The Sri Lanka SVAT impact is creating significant challenges for exporters, as removal of the VAT-exempt system discourages backward integration and increases cashflow pressures, threatening competitiveness in apparel, tea, and other key export sectors.
Sri Lanka SVAT impact may disrupt apparel and tea sectors, prompting urgent BoI intervention
Sri Lanka’s export sector is grappling with mounting challenges as the Sri Lanka SVAT impact begins to bite, threatening backward integration and investor confidence. The Board of Investment (BoI) is actively seeking solutions to mitigate the adverse effects of removing the Special Value Added Tax (SVAT) system, according to Chairman Arjuna Herath.
Historically, SVAT allowed local producers to sell goods to exporters without charging VAT, effectively facilitating a zero-rated system that preserved cashflow and reduced financing costs. Its removal has disrupted this balance, placing significant financial strain on exporters who must now pay VAT upfront on locally produced inputs. For industries such as apparel and tea, which operate on thin margins, these additional costs could undermine competitiveness and erode profitability.
Herath emphasized that countries like Vietnam and Taiwan provide valuable lessons in sustaining export-driven industries. In these nations, sales to firms operating in free trade zones—including intermediate goods—are zero-rated. This ensures suppliers receive input credits while exporters avoid upfront tax burdens, creating a more competitive environment for domestic production.
“Imported inputs in Sri Lanka are already free of VAT, similar to other East Asian competitors,” Herath explained. “However, the lack of VAT relief on locally produced inputs discourages backward integration. The apparel sector has invested heavily in domestic textile production, particularly in the Eravur zone, but without SVAT, these investments face significant financial pressures.”
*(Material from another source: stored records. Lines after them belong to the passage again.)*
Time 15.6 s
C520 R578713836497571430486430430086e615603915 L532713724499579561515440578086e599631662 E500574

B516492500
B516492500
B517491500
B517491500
To address this, the BoI has submitted proposals in the current budget and engaged with the Inland Revenue Department to explore provisions that could allow deemed exporters within the zones to benefit from zero-rated VAT. “We are actively engaged in finding solutions to this anomaly,” Herath said.
The SVAT removal has broader implications beyond apparel. Sri Lanka’s tea producers, for instance, must absorb upfront VAT payments, increasing cashflow costs even if refund periods are shortened. Industry reports indicate that tea prices fell by roughly 100 rupees per kilogram following the SVAT removal, though expectations exist for partial recovery once VAT refunds are processed. Smallholders and local buying offices may also struggle, potentially shifting purchases abroad if domestic input costs remain uncompetitive.
Export analysts warn that industries with thin margins, like apparel, may be forced to halt backward integration altogether, opting instead to import inputs. While industrial exporters might pivot to imports to maintain competitiveness, sectors like tea must continue sourcing locally, creating a persistent financial strain.
Sri Lanka’s experience mirrors the historical challenges faced by Taiwan in the 1950s. Facing monetary instability and protectionist import tariffs, Taiwan initially used tax rebates and subsequently established free trade zones to support exporters. These interventions allowed domestic industries to expand production, improve competitiveness, and integrate into global supply chains—lessons that are increasingly relevant for Sri Lanka today.
Understanding the origins of VAT provides context for current debates. Modern VAT was pioneered by France in the 1950s and later adopted widely across Europe. Despite criticisms in other countries, including the United States, where VAT is sometimes mischaracterized as an export subsidy, it has become a central instrument for regulating domestic tax and promoting economic stability. In Sri Lanka, inconsistent VAT policies and frequent tax adjustments following balance-of-payments crises have heightened uncertainty for exporters.
Current corporate tax rates in Sri Lanka, at 30 percent, are also notably higher than in East Asia or Scandinavia, where stable monetary policy allows for rates closer to 20 percent. Critics argue that high taxes, compounded by SVAT removal, discourage foreign investment and threaten domestic industrial growth, particularly in sectors that rely on integrated supply chains.
If left unresolved, the Sri Lanka SVAT impact could undermine years of investment in backward integration, forcing exporters to rethink domestic sourcing strategies and potentially relocate production abroad. The BoI’s proactive engagement and budgetary proposals are therefore critical to maintaining the country’s export competitiveness and sustaining industrial development.
In conclusion, the removal of SVAT has highlighted vulnerabilities in Sri Lanka’s export framework, particularly for industries dependent on domestic inputs and integrated production systems. Timely intervention, policy clarity, and targeted tax measures will be essential to preserve backward integration, stabilize cashflows, and ensure that Sri Lanka remains competitive in global markets.